Yesterday (24 October) price action ended with a daily bearish reversal “Marubozu” candlestick coupled with the daily RSI momentum indicator that retreated right at a significant parallel resistance in place since March 2023 at the 65 level which suggests a revival of medium-term bearish momentum.

EUR/AUD bears are now attacking the minor ascending support

Fig 2: EUR/AUD minor short-term trend as of 25 Oct 2023 (Source: TradingView, click to enlarge chart)

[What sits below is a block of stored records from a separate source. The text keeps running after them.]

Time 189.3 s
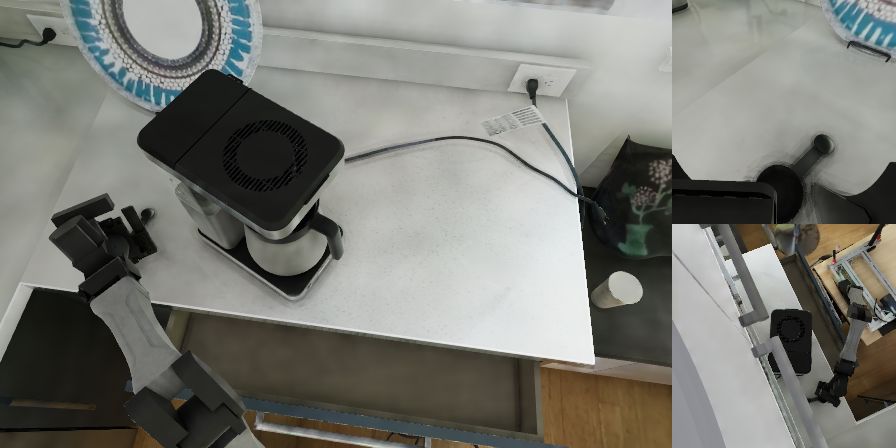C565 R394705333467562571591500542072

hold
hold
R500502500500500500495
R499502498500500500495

The EUR/AUD has now staged a bearish price action follow-through via the breakdown of its minor ascending support from its 29 September 2023 low after a momentum bearish breakdown that was flashed earlier yesterday (24 October) during the European session as seen from the 4-hour RSI momentum indicator.

Watch the 1.6700 key short-term pivotal resistance (also the 50-day moving average) for a further potential slide toward the intermediate supports of 1.6460 and 1.6320 in the first step.

On the other hand, a clearance above 1.6700 invalidates the bearish tone to see the next intermediate resistance coming in at 1.6890.